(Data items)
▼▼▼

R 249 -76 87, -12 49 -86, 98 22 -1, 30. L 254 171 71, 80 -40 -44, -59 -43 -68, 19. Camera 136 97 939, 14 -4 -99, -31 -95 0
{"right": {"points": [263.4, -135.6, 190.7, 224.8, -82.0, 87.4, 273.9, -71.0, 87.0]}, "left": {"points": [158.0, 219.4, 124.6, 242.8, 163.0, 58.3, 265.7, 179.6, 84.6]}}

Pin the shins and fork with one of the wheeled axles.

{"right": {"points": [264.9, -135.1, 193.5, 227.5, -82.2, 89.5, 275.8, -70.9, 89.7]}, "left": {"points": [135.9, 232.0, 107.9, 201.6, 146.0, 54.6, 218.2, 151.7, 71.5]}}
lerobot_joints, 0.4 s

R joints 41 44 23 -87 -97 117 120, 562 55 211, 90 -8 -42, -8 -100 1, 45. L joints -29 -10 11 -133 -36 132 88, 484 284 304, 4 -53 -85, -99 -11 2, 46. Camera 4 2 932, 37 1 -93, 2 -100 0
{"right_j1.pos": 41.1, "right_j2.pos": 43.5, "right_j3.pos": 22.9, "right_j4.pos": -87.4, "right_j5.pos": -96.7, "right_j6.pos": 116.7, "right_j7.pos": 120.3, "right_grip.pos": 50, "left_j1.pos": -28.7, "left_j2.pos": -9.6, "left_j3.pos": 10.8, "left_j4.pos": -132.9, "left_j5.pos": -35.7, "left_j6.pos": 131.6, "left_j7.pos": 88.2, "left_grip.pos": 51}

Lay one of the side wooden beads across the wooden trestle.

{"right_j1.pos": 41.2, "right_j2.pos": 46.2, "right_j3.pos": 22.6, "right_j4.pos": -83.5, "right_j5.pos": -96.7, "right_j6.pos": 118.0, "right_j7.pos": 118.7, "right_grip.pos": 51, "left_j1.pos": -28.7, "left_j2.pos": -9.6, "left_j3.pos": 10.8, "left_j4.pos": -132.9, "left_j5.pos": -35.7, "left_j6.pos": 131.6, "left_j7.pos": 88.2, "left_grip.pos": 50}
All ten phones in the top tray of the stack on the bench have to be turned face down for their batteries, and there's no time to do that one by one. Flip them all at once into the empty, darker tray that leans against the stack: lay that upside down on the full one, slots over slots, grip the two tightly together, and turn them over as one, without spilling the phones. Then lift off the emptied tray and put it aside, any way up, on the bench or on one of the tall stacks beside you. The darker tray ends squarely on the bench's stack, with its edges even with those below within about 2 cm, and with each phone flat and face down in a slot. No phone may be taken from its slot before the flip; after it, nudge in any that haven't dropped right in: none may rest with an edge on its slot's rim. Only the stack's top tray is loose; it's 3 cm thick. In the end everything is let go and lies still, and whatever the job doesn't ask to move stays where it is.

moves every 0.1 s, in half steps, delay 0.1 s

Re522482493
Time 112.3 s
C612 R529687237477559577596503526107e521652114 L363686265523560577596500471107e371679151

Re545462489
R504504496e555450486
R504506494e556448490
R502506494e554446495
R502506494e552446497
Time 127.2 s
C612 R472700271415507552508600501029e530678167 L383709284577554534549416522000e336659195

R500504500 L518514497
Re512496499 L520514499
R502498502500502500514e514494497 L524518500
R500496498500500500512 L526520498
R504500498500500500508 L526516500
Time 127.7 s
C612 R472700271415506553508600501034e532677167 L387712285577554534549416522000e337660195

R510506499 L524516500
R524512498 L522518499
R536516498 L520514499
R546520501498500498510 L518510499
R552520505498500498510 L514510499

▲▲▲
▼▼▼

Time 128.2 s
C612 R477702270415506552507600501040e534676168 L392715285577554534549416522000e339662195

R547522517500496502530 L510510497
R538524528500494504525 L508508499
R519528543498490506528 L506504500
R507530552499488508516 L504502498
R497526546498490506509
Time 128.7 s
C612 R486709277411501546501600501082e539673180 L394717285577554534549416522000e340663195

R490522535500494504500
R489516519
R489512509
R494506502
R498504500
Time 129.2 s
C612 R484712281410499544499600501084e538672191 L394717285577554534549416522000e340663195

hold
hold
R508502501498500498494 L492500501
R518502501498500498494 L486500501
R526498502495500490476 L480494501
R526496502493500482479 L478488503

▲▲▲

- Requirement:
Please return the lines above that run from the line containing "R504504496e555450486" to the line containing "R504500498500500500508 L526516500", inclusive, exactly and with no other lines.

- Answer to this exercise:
R504504496e555450486
R504506494e556448490
R502506494e554446495
R502506494e552446497
Time 127.2 s
C612 R472700271415507552508600501029e530678167 L383709284577554534549416522000e336659195

R500504500 L518514497
Re512496499 L520514499
R502498502500502500514e514494497 L524518500
R500496498500500500512 L526520498
R504500498500500500508 L526516500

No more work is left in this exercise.